How Wax and Poly Compare
| Wax | Water-based polyacrylic | Oil-based polyurethane | |
|---|---|---|---|
| Durability | Low to medium | High | Highest |
| Water resistance | Poor | Good | Excellent |
| Yellowing over white | None | Very slight cool haze | Ambers within a year |
| Sheen | Soft satin glow only | Matte to gloss, your choice | Satin to gloss |
| Maintenance | Re-wax every 1–2 years | None | None |
| Repairability | Excellent, spot-fixes invisibly | Fair | Poor |
| Cure time | 2–3 weeks | 24 hours to firm, ~7 days full | 30 days |
| Best for | Low-traffic, decorative, chalk paint | Tables, kids’ furniture, kitchens | Floors, workbenches, hard-use wood |
Oil-based polyurethane is the toughest of the three, but it yellows, smells strong, and is the wrong choice over any white or pale paint. For most painted furniture, the real decision is wax versus water-based poly. For a deeper read on when a finish is truly hardened versus just dry to the touch, see dry time versus cure time, because rushing a topcoat is the single most common way these finishes fail.
Common Mistakes
- Brushing poly on too thick. Thick coats dry milky, streaky, and slow. Use 2 to 3 thin coats, sand lightly with 400-grit between them once dry, and the finish levels glass-smooth instead of cloudy.
- Putting poly over wax. Poly won’t bond to a waxed surface. It beads, peels, and stays tacky for days. If a piece was ever waxed, strip it or use a barrier primer before any poly goes on.
- Using a cheap brush or a foam applicator on poly. Foam leaves bubbles; stiff bristles leave tracks. A soft synthetic brush or a fine microfiber pad lays it down flat.
- Putting weight on wax before it cures. Wax buffs to a sheen in an hour but doesn’t fully harden for 2 to 3 weeks. Set a lamp on it too soon and you’ll find a permanent dent or print.
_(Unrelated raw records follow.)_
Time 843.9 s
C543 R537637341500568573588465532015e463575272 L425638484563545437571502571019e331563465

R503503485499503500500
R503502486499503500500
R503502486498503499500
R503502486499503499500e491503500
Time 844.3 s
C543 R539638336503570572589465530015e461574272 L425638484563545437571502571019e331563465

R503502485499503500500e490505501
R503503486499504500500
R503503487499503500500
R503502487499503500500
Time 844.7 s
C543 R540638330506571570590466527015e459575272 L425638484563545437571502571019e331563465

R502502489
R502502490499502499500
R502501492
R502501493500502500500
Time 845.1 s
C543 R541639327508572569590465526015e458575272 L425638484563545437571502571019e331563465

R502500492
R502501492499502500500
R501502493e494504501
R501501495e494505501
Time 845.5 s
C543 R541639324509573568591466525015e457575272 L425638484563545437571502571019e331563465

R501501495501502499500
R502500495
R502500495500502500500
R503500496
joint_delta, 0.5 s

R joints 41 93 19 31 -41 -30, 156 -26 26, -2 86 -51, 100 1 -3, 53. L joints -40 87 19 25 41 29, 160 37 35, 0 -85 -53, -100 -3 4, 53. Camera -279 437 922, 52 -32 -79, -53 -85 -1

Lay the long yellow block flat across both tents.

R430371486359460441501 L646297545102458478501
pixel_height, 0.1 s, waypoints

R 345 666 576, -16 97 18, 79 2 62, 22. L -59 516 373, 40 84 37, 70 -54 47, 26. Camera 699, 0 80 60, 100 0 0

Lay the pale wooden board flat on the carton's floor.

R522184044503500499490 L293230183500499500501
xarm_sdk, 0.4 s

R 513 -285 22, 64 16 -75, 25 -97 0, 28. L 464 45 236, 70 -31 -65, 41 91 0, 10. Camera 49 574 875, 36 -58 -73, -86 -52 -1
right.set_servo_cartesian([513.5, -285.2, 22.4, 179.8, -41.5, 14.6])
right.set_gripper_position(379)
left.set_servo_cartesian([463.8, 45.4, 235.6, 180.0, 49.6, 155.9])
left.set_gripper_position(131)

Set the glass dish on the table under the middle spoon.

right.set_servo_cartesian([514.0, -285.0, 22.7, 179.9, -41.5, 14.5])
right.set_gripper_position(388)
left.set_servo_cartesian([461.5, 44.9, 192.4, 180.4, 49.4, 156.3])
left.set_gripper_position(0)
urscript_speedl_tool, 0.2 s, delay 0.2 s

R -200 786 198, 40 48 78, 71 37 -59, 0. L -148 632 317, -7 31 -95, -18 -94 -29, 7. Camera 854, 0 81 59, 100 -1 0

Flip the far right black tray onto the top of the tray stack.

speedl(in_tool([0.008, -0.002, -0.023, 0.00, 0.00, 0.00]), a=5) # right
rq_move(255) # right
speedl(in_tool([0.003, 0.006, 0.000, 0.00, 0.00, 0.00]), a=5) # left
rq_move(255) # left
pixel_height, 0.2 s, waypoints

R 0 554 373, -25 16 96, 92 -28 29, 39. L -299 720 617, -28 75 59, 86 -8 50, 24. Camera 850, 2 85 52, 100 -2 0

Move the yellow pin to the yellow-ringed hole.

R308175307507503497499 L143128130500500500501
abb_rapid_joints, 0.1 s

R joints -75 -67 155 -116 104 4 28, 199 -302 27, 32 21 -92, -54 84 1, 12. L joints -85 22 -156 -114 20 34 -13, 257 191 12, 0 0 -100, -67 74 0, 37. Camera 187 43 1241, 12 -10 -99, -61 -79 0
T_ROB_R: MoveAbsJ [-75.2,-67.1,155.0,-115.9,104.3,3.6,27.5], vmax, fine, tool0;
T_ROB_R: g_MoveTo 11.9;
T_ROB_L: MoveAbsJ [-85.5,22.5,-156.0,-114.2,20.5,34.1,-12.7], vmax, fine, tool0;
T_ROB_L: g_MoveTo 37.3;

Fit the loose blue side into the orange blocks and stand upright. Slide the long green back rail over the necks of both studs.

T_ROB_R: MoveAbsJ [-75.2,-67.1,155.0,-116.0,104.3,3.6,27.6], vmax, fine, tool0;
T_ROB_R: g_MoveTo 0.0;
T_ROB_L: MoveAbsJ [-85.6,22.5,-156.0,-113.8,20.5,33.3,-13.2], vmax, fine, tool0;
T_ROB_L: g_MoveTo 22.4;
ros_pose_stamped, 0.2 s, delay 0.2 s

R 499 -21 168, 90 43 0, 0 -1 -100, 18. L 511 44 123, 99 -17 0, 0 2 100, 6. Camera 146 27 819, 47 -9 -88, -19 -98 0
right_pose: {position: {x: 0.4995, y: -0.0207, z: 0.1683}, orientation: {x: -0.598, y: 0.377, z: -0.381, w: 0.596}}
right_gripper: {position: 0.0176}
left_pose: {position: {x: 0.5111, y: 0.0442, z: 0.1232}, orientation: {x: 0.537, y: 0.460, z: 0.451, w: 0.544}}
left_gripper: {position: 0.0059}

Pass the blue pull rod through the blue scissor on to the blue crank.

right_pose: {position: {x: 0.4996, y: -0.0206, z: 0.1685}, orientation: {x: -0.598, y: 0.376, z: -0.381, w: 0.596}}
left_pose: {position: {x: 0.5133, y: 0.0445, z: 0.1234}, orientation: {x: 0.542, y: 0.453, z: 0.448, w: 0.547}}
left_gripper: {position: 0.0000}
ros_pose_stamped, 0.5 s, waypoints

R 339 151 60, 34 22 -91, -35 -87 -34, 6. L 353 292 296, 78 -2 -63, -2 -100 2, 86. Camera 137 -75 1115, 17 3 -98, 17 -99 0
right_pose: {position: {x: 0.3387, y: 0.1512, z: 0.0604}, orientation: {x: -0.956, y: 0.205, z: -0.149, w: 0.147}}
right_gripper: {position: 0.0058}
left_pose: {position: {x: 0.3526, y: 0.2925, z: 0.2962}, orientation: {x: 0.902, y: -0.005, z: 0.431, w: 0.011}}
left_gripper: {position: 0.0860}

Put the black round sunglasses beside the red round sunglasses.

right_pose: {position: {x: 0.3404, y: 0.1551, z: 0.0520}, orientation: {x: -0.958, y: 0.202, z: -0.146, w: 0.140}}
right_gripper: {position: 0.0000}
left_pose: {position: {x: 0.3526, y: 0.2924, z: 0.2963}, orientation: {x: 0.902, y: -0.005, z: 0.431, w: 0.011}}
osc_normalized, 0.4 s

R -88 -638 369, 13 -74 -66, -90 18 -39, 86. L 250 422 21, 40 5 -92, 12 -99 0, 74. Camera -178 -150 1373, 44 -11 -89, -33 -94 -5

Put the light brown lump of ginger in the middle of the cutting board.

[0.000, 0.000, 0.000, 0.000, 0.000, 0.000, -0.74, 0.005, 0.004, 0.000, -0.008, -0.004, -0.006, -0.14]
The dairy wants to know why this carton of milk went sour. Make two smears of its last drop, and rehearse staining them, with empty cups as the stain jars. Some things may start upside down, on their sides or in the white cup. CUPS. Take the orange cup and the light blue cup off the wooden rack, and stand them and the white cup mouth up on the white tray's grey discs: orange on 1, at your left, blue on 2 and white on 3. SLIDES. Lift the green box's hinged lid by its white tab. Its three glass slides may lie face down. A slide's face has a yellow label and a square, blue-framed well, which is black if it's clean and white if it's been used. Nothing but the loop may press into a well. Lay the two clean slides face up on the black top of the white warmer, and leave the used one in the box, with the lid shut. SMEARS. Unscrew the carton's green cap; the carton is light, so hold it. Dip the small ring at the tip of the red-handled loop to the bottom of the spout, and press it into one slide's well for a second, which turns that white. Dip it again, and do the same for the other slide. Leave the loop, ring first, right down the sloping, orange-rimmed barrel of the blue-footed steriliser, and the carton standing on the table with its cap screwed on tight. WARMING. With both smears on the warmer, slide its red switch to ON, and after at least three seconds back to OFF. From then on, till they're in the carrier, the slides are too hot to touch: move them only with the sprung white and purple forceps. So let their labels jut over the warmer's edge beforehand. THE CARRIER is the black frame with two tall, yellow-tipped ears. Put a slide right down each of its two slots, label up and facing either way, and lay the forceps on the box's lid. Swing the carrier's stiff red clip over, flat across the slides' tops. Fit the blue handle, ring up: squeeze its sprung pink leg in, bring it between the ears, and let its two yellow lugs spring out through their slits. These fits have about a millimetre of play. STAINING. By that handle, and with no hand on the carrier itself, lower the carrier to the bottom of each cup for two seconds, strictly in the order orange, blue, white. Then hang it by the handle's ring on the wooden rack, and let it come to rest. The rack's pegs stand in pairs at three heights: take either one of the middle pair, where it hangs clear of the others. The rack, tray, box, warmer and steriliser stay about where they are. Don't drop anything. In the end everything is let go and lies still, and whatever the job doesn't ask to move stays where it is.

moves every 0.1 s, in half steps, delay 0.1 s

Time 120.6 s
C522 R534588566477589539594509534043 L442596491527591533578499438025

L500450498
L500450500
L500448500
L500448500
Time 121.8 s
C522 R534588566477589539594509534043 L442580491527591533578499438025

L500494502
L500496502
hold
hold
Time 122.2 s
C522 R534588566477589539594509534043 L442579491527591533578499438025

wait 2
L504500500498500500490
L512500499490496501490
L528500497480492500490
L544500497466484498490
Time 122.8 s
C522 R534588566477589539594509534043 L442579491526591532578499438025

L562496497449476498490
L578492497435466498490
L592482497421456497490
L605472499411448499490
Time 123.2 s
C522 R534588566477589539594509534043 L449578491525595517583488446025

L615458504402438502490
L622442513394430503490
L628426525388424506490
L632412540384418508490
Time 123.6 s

- Reaching for oil poly over white. It looks crisp the day you brush it and reads as warm cream within a year. Over white, water-based poly only.
What It Looks Like
Side by side, the difference is mostly in how each catches light. Wax gives a soft, even, low glow that seems to come from inside the paint, with no surface reflection to speak of. Polyacrylic sits on top as a thin clear film, and depending on the sheen you chose it can read dead-flat matte or bounce light like glass. Over a deep color the two look nearly identical at first; the wax just warms it a touch. Over a cool white, hold a clear coat up to the light before you commit, because poly can leave a faint cool haze that a warm wax never would.
Where to Buy and What to Look For
For wax, you want a clear furniture or finishing paste wax (the chalk-paint brands all sell one, and a plain hardware-store paste wax works too); add a dark wax only if you want an aged, settled-into-the-grooves look. For a hard topcoat, buy a water-based polyacrylic and choose your sheen: satin is the safe default, matte for a paint-still-looks-like-paint finish, semi-gloss or gloss for a tabletop you want to shine.
Match the topcoat to the paint, too. The paint underneath matters as much as the coat over it, so start from a furniture paint built to take a clear coat. The best furniture paint round-up sorts the options by how they wear and which topcoats they like.
Pick wax for the pretty pieces you’ll baby a little. Pick water-based poly for everything that has to work for a living, and put three thin coats on the top.